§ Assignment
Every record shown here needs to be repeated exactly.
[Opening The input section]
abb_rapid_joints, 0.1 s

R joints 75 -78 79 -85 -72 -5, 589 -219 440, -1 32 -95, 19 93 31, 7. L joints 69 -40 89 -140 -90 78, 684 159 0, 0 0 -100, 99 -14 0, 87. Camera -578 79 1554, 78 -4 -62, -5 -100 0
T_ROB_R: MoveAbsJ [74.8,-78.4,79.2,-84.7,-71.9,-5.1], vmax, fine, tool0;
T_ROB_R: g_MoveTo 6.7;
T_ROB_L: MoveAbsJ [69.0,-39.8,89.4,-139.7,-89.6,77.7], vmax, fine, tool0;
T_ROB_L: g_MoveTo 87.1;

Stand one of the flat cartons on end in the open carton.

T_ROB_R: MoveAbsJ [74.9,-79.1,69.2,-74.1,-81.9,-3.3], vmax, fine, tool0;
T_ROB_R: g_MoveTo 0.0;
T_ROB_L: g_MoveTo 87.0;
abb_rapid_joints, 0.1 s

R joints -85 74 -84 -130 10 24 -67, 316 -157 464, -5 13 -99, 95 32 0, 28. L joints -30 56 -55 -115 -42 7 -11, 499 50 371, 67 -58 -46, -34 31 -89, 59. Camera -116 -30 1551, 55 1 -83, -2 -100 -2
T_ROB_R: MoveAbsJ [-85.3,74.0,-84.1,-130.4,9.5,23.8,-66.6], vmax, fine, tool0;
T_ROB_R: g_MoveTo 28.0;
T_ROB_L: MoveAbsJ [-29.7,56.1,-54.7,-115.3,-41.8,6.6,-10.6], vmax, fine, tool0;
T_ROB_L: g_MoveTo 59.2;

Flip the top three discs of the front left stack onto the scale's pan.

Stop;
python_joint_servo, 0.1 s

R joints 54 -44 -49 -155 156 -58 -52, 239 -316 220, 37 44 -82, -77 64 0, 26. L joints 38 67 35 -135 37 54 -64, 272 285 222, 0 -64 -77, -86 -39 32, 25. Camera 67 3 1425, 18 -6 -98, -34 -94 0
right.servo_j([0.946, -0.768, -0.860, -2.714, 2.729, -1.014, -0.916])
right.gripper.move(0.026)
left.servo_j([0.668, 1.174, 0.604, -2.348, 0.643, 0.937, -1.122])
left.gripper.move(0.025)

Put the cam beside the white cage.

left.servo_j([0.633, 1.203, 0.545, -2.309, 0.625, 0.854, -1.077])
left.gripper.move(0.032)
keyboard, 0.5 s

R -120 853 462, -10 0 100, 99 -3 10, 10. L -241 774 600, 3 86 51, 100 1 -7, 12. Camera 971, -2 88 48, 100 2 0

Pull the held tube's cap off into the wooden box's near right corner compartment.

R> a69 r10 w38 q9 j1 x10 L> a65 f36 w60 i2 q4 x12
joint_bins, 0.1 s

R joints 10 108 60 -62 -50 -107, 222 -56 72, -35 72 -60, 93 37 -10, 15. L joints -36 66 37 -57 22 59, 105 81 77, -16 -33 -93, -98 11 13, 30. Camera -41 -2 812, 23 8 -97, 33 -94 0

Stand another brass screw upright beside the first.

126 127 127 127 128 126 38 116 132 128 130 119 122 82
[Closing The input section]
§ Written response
abb_rapid_joints, 0.1 s

R joints 75 -78 79 -85 -72 -5, 589 -219 440, -1 32 -95, 19 93 31, 7. L joints 69 -40 89 -140 -90 78, 684 159 0, 0 0 -100, 99 -14 0, 87. Camera -578 79 1554, 78 -4 -62, -5 -100 0
T_ROB_R: MoveAbsJ [74.8,-78.4,79.2,-84.7,-71.9,-5.1], vmax, fine, tool0;
T_ROB_R: g_MoveTo 6.7;
T_ROB_L: MoveAbsJ [69.0,-39.8,89.4,-139.7,-89.6,77.7], vmax, fine, tool0;
T_ROB_L: g_MoveTo 87.1;

Stand one of the flat cartons on end in the open carton.

T_ROB_R: MoveAbsJ [74.9,-79.1,69.2,-74.1,-81.9,-3.3], vmax, fine, tool0;
T_ROB_R: g_MoveTo 0.0;
T_ROB_L: g_MoveTo 87.0;
abb_rapid_joints, 0.1 s

R joints -85 74 -84 -130 10 24 -67, 316 -157 464, -5 13 -99, 95 32 0, 28. L joints -30 56 -55 -115 -42 7 -11, 499 50 371, 67 -58 -46, -34 31 -89, 59. Camera -116 -30 1551, 55 1 -83, -2 -100 -2
T_ROB_R: MoveAbsJ [-85.3,74.0,-84.1,-130.4,9.5,23.8,-66.6], vmax, fine, tool0;
T_ROB_R: g_MoveTo 28.0;
T_ROB_L: MoveAbsJ [-29.7,56.1,-54.7,-115.3,-41.8,6.6,-10.6], vmax, fine, tool0;
T_ROB_L: g_MoveTo 59.2;

Flip the top three discs of the front left stack onto the scale's pan.

Stop;
python_joint_servo, 0.1 s

R joints 54 -44 -49 -155 156 -58 -52, 239 -316 220, 37 44 -82, -77 64 0, 26. L joints 38 67 35 -135 37 54 -64, 272 285 222, 0 -64 -77, -86 -39 32, 25. Camera 67 3 1425, 18 -6 -98, -34 -94 0
right.servo_j([0.946, -0.768, -0.860, -2.714, 2.729, -1.014, -0.916])
right.gripper.move(0.026)
left.servo_j([0.668, 1.174, 0.604, -2.348, 0.643, 0.937, -1.122])
left.gripper.move(0.025)

Put the cam beside the white cage.

left.servo_j([0.633, 1.203, 0.545, -2.309, 0.625, 0.854, -1.077])
left.gripper.move(0.032)
keyboard, 0.5 s

R -120 853 462, -10 0 100, 99 -3 10, 10. L -241 774 600, 3 86 51, 100 1 -7, 12. Camera 971, -2 88 48, 100 2 0

Pull the held tube's cap off into the wooden box's near right corner compartment.

R> a69 r10 w38 q9 j1 x10 L> a65 f36 w60 i2 q4 x12
joint_bins, 0.1 s

R joints 10 108 60 -62 -50 -107, 222 -56 72, -35 72 -60, 93 37 -10, 15. L joints -36 66 37 -57 22 59, 105 81 77, -16 -33 -93, -98 11 13, 30. Camera -41 -2 812, 23 8 -97, 33 -94 0

Stand another brass screw upright beside the first.

126 127 127 127 128 126 38 116 132 128 130 119 122 82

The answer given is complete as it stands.